Thermomechanical properties of honeycomb lattices from internal-coordinates potentials

Lattice dynamics in low-dimensional materials and, in particular, the quadratic behaviour of the flexural acoustic modes play a fundamental role in their thermomechanical and thermal transport properties. A first-principles evaluation of these can be computationally very demanding, and can be affected by numerical noise which breaks translational and/or rotational invariance. In order to overcome these challenges in honeycomb lattices, we consider the Gartstein internal-coordinate potential where we tune its 13 parameters on first-principles calculations of the interatomic force constants for graphene.
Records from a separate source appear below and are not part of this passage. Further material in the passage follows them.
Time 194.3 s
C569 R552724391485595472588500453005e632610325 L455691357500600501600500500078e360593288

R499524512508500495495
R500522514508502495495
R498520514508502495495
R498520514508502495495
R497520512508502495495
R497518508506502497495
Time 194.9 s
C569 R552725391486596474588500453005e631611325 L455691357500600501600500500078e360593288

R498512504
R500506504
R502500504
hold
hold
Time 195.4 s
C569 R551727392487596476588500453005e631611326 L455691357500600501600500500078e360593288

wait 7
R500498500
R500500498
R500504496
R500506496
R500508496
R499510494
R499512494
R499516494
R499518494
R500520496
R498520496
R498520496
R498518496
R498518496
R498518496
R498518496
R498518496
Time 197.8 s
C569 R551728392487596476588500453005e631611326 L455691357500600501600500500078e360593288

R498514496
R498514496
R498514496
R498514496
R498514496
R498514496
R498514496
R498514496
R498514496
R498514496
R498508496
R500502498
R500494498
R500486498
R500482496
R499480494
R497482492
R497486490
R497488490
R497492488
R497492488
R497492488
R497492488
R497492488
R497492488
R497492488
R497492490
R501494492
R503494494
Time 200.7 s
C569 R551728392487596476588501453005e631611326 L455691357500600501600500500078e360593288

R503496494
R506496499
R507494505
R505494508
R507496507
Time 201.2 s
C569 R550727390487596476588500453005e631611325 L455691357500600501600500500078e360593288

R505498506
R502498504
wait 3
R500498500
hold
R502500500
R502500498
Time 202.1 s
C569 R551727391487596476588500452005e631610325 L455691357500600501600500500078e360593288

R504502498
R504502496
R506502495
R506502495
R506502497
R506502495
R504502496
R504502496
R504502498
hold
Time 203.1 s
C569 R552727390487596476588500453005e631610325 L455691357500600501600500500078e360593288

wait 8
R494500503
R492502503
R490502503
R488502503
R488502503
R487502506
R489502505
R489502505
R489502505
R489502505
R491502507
We show that the resulting potential not only reproduces very well the phonon dispersions of graphene, but that it can also describe the vibrational properties of carbon nanotubes of any diameter and chirality, without any additional modifications to its analytic expression or parametrization. In addition, one can augment its functional form with a single cubic term that allows also to be able to reproduce the dominant anharmonic terms of the interactions and obtain a close estimate for the lattice thermal conductivity. Finally, this potential form works well also for other 2D honeycomb materials, such as a monolayer of boron-nitride, provided it is fitted on the short range (analytical) part of the interatomic force constants, and augmented thereafter with the long range dielectric contribution. These considerations underscore how in polar materials potentials based on short-ranged descriptors should be fit to the short-range part of the first-principles interactions, and complemented by long-range analytical dielectric models also parametrized by the same first-principles calculations. In this entry, we provide a fully open-source implementation of the potential, for graphene, boron nitride, and carbon nanotubes. To guide the reader, we include examples of phonon calculation for all these systems.